Indigenous king of Talamanca in Costa Rica

William Forbes, known as "King Willie" was an Indigenous king of Talamanca, in Costa Rica, belonging to the Bribri ethnic group. He was a close relative of King Santiago Mayas, but backed another cousin of his, Lapis, in his failed attempt to overthrow that monarch. Later, he participated in the conspiracy that resulted in the assassination of Mayas in January 1872. When King Birche ascended to power, Forbes was proclaimed as the second chief of the Talamanca Indians.

In September 1874, after the government of Costa Rica suspended King Birche, Forbes became the political leader of Talamanca and king of the indigenous people of the region.
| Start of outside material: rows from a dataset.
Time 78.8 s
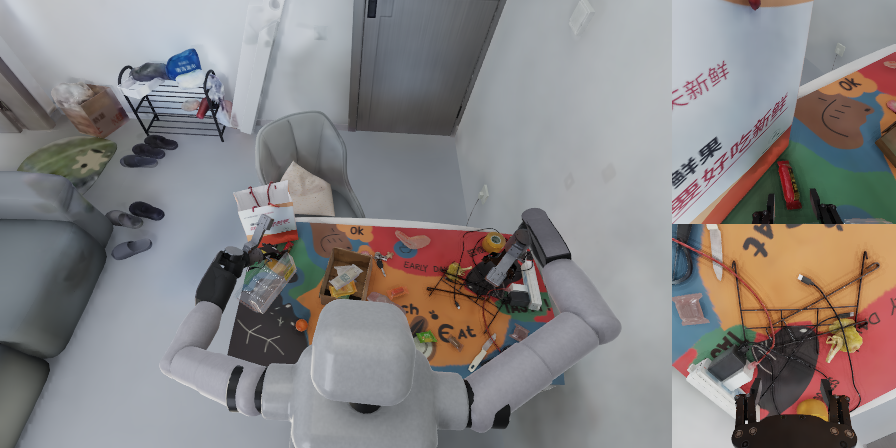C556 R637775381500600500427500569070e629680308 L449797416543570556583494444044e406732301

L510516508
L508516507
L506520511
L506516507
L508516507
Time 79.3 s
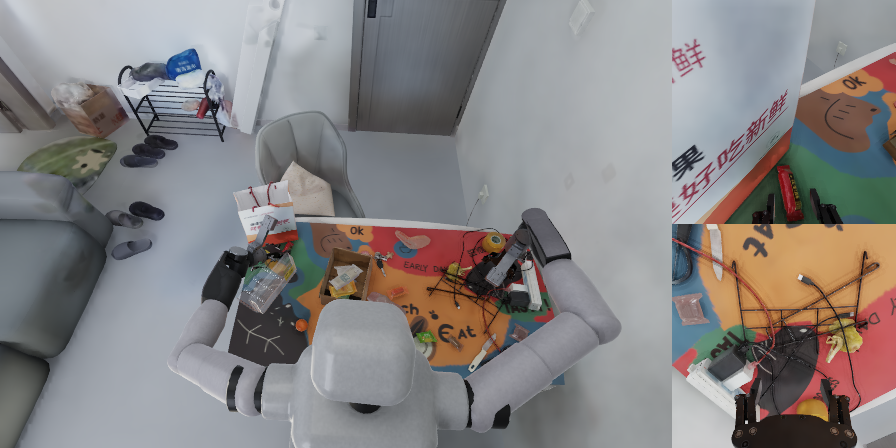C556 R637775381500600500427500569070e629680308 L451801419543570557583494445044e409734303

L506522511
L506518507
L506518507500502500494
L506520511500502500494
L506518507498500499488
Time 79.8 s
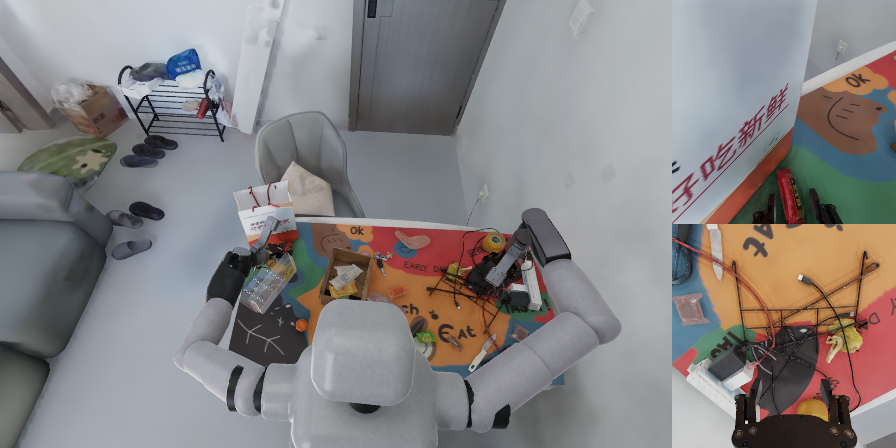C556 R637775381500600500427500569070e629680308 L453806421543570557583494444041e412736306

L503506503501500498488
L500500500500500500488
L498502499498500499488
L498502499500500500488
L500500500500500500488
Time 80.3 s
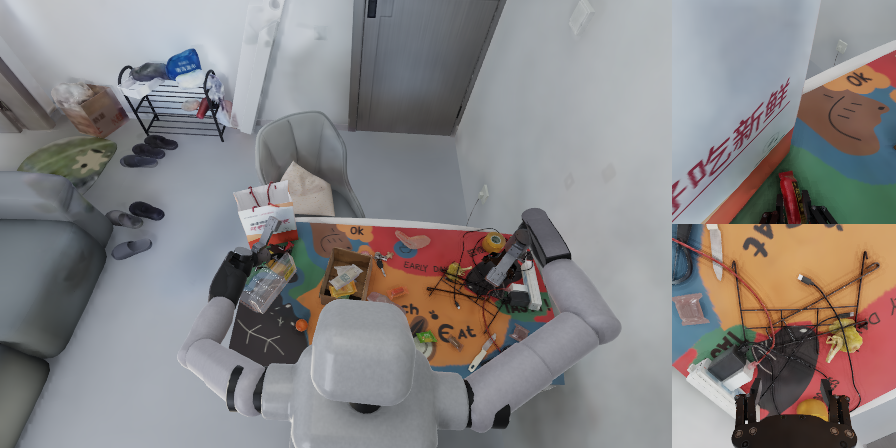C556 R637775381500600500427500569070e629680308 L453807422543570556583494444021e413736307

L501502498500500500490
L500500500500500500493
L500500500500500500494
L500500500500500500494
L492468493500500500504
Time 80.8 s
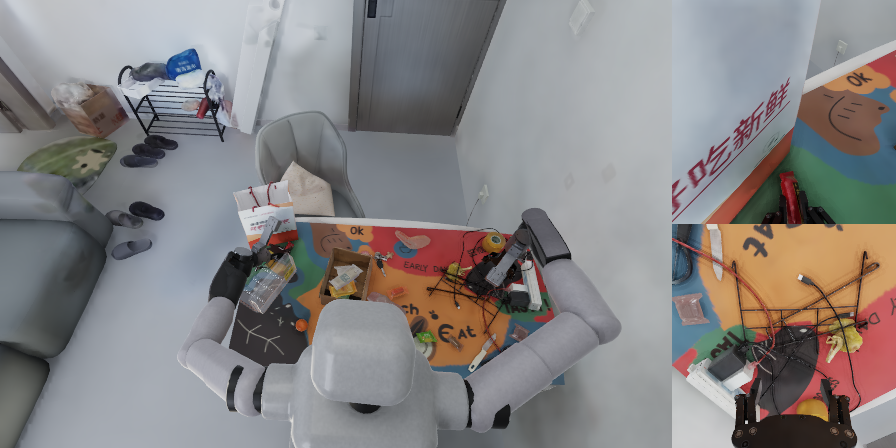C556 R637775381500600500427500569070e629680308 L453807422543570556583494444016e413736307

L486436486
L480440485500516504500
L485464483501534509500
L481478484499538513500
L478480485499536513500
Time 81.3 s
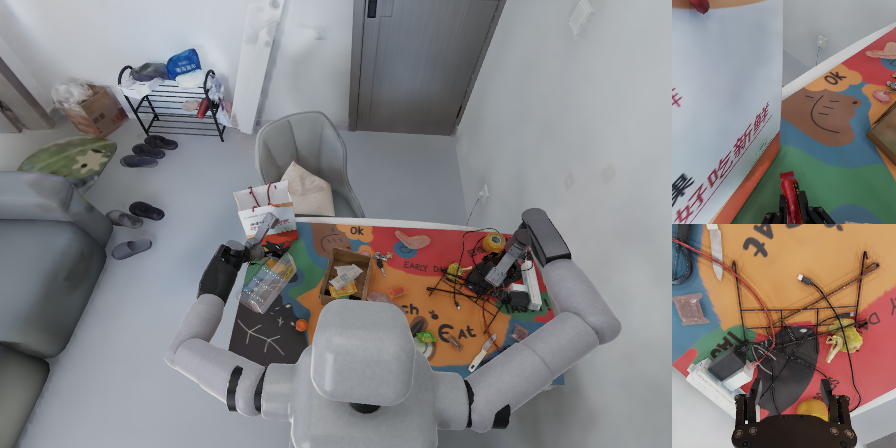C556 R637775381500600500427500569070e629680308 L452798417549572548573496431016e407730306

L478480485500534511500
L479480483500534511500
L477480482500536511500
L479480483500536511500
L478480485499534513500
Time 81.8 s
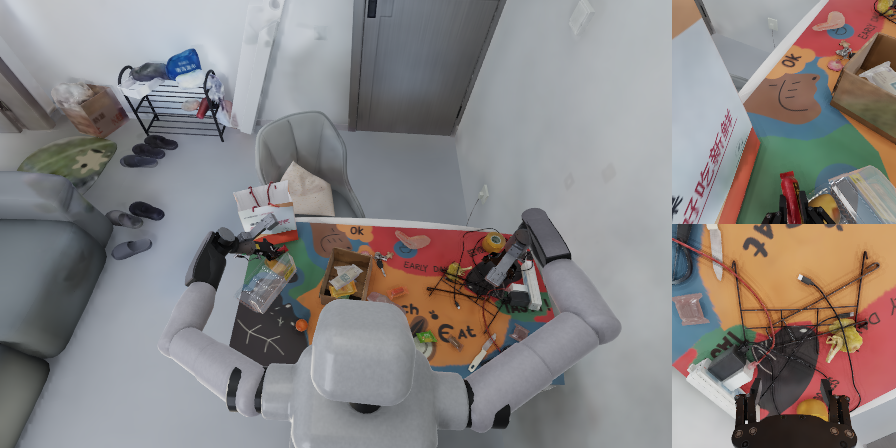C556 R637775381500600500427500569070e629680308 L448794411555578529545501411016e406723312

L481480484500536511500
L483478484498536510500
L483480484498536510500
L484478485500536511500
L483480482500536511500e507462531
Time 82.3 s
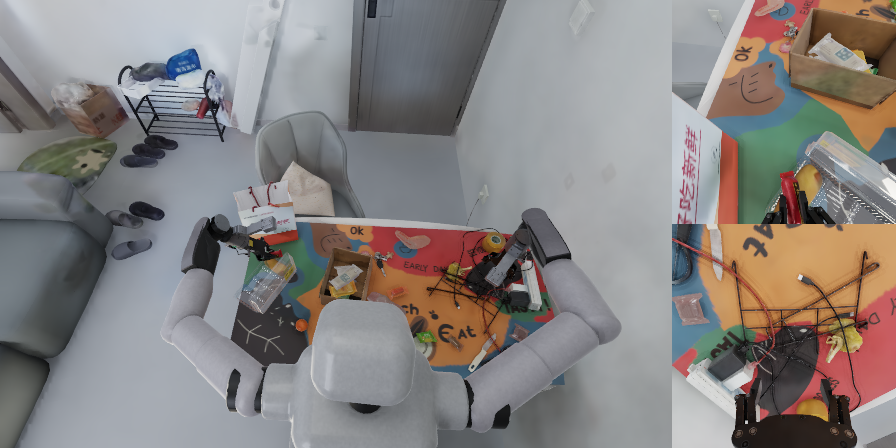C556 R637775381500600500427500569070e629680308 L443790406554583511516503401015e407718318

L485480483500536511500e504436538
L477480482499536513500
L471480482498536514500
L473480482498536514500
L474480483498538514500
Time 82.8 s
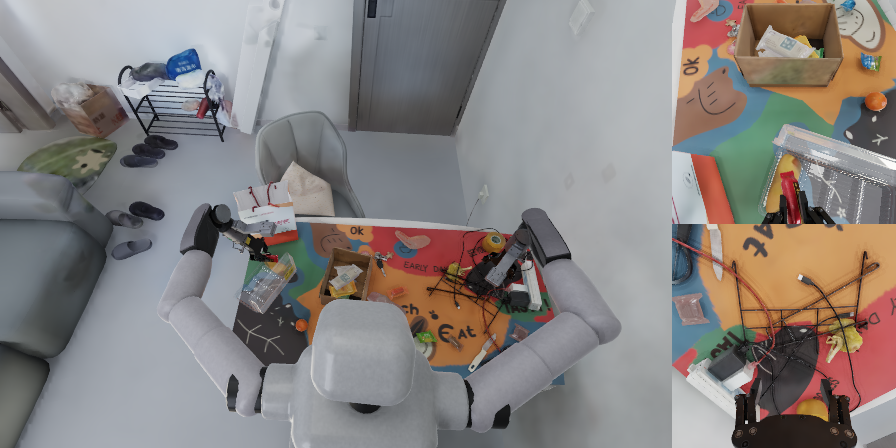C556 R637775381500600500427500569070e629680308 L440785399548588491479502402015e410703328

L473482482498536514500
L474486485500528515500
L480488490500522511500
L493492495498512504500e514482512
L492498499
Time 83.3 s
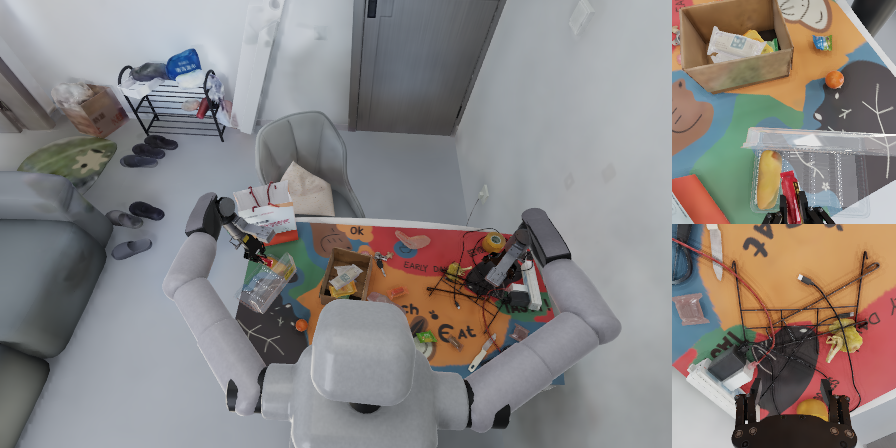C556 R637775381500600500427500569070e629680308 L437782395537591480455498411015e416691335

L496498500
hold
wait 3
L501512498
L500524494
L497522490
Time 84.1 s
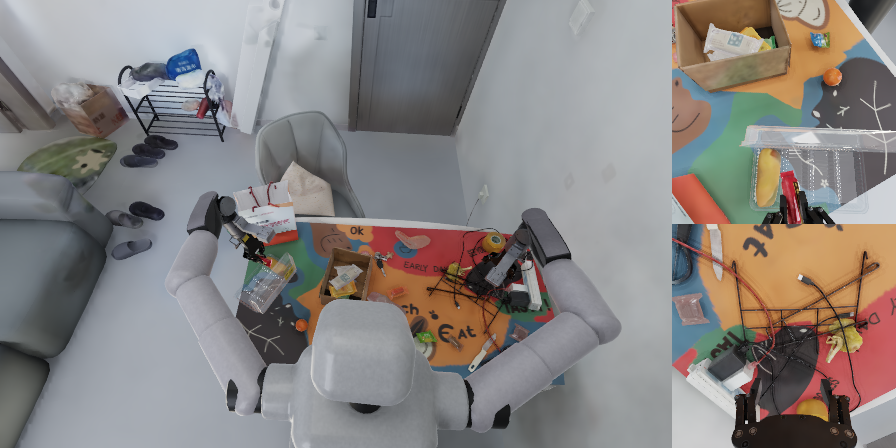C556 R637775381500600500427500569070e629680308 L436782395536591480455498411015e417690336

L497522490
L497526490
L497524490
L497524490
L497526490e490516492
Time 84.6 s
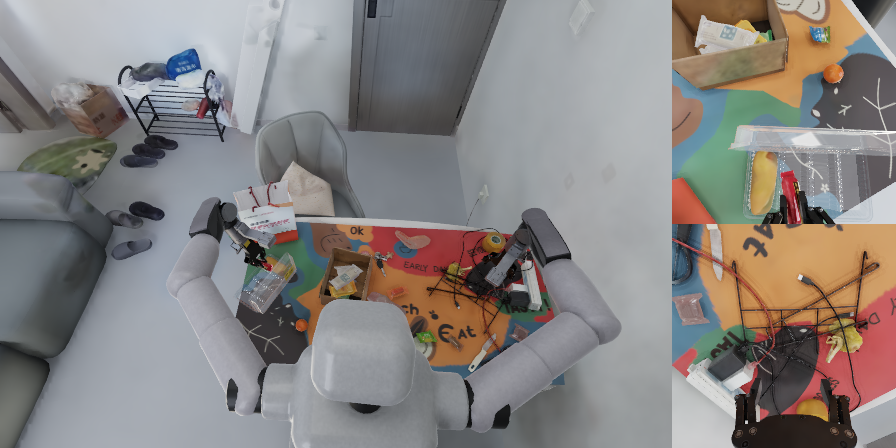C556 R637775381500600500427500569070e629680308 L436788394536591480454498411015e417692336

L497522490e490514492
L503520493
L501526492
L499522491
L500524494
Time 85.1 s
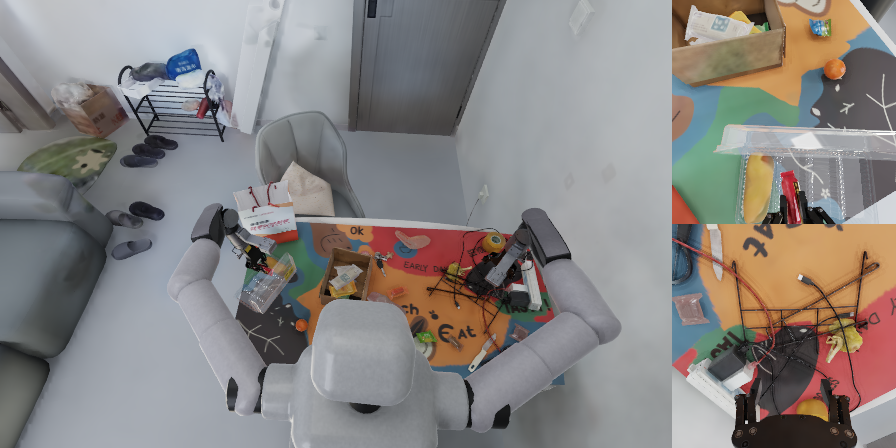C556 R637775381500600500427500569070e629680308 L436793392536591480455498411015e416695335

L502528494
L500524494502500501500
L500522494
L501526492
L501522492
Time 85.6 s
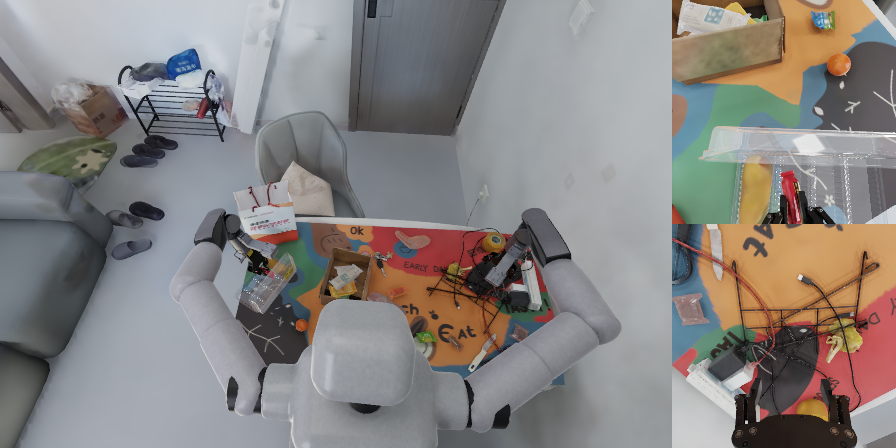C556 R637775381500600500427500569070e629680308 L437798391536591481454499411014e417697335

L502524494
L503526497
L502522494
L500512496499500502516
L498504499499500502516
Some years later, the discord between him and Birche provoked unrest in Talamanca and the military intervention of Costa Rica, whose authorities backed Forbes. Nevertheless, in May 1880 the monarch committed a murder and was declared in rebellion. A second military intervention by Costa Rica made him flee to Térraba through the Talamanca mountain range and be dismissed as political chief by the Limón authorities. He was succeeded by his nephew Antonio Saldaña, who was the last king of Talamanca.